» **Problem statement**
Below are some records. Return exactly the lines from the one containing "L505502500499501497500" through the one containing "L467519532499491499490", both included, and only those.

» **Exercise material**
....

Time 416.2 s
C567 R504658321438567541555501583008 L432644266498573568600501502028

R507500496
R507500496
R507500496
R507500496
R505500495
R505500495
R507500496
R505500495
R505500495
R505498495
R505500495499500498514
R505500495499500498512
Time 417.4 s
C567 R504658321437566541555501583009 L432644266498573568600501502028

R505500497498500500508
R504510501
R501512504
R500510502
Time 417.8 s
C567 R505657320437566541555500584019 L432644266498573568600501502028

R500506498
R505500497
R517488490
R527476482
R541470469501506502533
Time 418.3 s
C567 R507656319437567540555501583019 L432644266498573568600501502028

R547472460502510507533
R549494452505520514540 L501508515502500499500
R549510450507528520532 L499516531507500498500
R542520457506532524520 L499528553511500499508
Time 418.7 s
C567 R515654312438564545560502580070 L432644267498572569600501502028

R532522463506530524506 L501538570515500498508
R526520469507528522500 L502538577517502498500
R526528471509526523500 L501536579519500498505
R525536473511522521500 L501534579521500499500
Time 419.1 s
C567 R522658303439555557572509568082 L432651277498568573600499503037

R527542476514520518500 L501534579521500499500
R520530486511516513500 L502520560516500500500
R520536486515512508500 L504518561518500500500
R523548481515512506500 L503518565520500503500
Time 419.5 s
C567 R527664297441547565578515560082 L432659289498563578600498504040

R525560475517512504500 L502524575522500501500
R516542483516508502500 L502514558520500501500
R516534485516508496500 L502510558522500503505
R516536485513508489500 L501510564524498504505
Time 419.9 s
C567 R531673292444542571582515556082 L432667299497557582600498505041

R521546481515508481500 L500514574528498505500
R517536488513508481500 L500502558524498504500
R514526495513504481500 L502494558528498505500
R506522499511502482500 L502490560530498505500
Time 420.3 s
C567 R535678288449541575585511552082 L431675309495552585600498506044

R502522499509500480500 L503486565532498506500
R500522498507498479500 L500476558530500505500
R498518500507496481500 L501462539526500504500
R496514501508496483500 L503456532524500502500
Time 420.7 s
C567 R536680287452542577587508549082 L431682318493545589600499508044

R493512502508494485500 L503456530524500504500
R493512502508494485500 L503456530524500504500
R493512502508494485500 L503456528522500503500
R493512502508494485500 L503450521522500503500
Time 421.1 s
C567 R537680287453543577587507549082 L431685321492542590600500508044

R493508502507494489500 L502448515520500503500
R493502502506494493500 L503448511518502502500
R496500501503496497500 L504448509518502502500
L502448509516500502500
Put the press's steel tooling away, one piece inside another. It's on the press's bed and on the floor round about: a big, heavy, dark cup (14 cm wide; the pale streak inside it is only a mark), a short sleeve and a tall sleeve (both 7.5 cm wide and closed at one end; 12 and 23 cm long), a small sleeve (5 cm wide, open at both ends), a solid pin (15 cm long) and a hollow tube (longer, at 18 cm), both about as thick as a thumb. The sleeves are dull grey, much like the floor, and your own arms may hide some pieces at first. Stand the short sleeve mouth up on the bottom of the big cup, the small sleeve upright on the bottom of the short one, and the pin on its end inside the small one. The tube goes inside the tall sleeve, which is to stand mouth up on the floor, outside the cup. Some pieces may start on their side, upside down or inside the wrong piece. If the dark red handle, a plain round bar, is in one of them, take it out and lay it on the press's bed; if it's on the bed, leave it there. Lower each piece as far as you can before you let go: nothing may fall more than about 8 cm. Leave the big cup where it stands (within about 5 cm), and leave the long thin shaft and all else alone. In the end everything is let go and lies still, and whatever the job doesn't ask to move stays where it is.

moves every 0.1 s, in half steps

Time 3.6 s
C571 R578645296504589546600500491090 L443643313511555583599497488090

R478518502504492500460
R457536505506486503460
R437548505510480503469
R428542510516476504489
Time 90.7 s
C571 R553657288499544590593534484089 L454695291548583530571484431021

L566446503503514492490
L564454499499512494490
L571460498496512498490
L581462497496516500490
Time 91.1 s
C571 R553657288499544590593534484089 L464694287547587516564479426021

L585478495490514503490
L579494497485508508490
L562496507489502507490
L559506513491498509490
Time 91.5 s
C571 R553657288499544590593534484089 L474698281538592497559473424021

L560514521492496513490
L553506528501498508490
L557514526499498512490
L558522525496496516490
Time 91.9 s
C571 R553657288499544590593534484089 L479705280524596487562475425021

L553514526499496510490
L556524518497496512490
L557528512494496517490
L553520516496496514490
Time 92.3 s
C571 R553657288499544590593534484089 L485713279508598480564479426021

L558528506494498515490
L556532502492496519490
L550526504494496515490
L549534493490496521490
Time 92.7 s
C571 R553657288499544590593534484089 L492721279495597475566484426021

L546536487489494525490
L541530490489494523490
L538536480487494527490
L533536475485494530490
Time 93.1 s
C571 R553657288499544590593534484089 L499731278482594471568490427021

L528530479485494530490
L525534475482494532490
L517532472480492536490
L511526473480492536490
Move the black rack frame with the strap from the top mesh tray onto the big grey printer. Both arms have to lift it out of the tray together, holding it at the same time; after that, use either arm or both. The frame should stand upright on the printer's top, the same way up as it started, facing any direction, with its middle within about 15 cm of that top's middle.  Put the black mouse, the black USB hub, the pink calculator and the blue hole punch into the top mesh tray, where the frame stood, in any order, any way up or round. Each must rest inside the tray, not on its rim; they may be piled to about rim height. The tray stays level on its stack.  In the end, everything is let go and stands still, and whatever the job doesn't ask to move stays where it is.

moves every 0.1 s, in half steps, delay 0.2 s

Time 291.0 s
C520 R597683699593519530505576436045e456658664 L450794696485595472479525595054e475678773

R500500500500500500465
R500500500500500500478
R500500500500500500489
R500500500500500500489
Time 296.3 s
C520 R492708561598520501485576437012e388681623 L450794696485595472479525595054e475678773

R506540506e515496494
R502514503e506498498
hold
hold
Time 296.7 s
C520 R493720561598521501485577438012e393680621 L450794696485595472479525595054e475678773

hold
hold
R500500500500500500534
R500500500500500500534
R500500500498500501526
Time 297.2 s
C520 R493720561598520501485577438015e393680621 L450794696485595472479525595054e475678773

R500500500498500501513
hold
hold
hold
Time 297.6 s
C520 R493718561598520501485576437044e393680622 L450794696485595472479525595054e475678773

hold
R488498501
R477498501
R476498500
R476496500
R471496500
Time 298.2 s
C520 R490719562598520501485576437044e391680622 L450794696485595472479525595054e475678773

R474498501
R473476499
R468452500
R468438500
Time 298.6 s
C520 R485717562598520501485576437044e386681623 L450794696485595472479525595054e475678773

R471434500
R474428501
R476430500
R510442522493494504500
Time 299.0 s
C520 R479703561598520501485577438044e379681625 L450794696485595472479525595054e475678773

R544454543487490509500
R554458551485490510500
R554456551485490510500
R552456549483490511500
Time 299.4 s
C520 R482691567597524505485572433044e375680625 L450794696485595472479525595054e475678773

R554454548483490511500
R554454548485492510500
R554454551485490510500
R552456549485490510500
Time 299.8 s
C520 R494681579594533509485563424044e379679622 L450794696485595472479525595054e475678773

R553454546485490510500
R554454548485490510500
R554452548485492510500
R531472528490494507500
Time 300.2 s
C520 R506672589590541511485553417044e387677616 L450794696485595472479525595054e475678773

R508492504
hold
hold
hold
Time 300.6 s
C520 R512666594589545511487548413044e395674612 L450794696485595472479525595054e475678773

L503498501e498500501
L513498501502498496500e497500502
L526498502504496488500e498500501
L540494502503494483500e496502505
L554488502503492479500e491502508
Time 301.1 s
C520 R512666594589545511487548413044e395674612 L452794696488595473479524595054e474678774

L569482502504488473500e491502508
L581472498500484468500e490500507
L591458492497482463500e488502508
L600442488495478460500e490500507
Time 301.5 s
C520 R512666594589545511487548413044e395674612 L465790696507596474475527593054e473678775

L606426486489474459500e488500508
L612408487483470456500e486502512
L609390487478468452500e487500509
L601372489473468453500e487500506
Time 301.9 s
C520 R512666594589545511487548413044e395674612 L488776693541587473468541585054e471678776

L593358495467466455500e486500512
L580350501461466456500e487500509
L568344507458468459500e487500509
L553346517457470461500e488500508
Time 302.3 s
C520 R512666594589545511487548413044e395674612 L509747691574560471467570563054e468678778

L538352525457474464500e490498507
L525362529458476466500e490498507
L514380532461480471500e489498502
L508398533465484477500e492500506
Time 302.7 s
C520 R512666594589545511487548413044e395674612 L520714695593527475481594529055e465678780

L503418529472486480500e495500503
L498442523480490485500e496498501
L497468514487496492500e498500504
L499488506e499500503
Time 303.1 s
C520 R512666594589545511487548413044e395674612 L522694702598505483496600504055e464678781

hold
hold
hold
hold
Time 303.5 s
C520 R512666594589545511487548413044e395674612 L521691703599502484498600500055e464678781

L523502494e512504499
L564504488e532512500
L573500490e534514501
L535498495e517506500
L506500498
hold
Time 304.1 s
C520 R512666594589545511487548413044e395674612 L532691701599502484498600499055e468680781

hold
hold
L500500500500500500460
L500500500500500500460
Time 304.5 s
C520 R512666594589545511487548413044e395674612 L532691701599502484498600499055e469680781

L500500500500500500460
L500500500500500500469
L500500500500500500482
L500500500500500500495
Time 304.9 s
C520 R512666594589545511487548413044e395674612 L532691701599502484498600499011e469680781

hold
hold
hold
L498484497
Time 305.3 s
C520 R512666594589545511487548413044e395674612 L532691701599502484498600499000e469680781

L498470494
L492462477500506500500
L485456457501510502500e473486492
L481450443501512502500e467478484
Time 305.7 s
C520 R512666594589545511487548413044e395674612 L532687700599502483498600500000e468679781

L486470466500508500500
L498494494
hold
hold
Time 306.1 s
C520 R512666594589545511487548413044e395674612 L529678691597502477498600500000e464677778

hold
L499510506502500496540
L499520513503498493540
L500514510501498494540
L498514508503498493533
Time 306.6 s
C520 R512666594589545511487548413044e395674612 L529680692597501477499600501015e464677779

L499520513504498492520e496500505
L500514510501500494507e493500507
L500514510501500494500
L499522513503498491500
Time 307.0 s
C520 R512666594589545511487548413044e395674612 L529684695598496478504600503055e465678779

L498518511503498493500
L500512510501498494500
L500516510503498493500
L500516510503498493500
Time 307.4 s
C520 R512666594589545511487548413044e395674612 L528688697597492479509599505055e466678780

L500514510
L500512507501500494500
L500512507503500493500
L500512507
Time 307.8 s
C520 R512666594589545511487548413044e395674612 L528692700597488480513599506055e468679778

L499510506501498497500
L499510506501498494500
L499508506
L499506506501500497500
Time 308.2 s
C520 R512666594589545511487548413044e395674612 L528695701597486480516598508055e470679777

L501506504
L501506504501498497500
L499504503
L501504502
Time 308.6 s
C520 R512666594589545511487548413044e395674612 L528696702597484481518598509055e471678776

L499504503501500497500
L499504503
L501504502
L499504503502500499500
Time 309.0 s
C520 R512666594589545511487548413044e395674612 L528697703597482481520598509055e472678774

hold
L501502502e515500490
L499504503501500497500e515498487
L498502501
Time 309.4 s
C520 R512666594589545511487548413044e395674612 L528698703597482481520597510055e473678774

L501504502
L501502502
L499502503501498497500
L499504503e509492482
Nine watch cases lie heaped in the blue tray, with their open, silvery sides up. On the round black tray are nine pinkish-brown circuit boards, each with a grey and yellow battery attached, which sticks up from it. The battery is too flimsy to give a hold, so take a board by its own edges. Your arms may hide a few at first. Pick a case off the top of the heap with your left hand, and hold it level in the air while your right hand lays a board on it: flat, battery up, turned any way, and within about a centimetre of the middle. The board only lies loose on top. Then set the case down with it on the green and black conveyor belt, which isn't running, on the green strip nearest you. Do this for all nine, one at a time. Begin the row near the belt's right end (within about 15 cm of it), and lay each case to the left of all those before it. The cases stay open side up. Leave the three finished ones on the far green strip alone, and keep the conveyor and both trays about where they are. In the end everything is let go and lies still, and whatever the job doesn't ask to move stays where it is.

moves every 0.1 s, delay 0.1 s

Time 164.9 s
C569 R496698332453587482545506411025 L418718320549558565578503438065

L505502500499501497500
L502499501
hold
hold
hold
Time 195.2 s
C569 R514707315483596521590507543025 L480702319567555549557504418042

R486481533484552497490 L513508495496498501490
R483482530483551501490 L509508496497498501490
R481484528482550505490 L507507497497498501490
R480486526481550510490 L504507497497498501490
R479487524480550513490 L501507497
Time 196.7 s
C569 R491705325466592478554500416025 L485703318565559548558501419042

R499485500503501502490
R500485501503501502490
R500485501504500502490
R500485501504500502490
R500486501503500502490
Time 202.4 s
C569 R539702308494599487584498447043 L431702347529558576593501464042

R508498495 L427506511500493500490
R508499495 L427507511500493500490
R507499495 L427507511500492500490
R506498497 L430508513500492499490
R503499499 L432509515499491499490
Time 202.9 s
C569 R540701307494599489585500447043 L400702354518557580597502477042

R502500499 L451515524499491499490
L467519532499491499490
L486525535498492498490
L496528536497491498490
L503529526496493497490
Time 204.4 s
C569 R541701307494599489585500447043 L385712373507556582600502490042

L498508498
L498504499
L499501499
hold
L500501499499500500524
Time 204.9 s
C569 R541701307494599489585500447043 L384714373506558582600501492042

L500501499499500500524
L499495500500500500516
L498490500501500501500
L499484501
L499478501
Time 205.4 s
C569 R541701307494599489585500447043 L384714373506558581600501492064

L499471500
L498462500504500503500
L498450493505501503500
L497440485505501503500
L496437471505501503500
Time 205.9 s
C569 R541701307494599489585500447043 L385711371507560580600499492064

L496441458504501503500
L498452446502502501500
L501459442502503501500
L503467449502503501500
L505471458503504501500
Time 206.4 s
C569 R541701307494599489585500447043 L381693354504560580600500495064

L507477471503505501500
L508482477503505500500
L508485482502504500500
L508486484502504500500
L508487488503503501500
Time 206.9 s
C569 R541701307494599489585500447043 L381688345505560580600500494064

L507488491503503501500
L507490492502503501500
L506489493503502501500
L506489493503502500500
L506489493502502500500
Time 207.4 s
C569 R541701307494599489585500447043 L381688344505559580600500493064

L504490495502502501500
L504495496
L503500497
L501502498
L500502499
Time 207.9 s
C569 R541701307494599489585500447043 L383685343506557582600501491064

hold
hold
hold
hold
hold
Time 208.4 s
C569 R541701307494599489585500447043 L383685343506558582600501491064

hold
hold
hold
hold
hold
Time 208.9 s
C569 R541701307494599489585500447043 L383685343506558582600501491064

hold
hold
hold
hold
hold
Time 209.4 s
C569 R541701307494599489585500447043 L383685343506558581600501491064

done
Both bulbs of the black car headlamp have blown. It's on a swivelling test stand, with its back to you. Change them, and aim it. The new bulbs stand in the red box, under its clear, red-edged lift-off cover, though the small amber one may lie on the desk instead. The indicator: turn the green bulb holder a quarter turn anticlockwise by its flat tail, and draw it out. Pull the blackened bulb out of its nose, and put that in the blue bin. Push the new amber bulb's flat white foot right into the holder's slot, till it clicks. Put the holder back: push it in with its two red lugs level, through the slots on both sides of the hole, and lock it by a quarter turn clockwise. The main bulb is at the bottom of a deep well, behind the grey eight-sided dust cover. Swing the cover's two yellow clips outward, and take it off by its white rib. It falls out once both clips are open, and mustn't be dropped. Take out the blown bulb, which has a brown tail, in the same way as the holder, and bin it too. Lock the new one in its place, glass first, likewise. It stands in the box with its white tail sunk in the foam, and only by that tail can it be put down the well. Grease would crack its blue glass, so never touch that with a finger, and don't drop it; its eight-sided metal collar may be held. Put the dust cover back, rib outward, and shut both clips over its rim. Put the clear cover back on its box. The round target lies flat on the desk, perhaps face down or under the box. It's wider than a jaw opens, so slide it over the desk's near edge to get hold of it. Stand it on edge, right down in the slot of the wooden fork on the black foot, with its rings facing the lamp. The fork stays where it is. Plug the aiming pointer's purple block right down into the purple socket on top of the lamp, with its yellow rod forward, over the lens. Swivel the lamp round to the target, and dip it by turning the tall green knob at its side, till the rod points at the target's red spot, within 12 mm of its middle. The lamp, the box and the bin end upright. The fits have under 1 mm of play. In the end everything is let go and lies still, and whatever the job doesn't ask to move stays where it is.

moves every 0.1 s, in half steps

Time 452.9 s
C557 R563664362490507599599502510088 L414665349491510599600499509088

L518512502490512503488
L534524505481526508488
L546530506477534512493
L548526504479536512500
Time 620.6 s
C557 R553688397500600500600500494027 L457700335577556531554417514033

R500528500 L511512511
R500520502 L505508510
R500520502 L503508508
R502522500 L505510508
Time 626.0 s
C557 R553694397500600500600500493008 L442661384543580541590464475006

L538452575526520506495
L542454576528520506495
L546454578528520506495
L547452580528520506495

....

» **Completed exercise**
L505502500499501497500
L502499501
hold
hold
hold
Time 195.2 s
C569 R514707315483596521590507543025 L480702319567555549557504418042

R486481533484552497490 L513508495496498501490
R483482530483551501490 L509508496497498501490
R481484528482550505490 L507507497497498501490
R480486526481550510490 L504507497497498501490
R479487524480550513490 L501507497
Time 196.7 s
C569 R491705325466592478554500416025 L485703318565559548558501419042

R499485500503501502490
R500485501503501502490
R500485501504500502490
R500485501504500502490
R500486501503500502490
Time 202.4 s
C569 R539702308494599487584498447043 L431702347529558576593501464042

R508498495 L427506511500493500490
R508499495 L427507511500493500490
R507499495 L427507511500492500490
R506498497 L430508513500492499490
R503499499 L432509515499491499490
Time 202.9 s
C569 R540701307494599489585500447043 L400702354518557580597502477042

R502500499 L451515524499491499490
L467519532499491499490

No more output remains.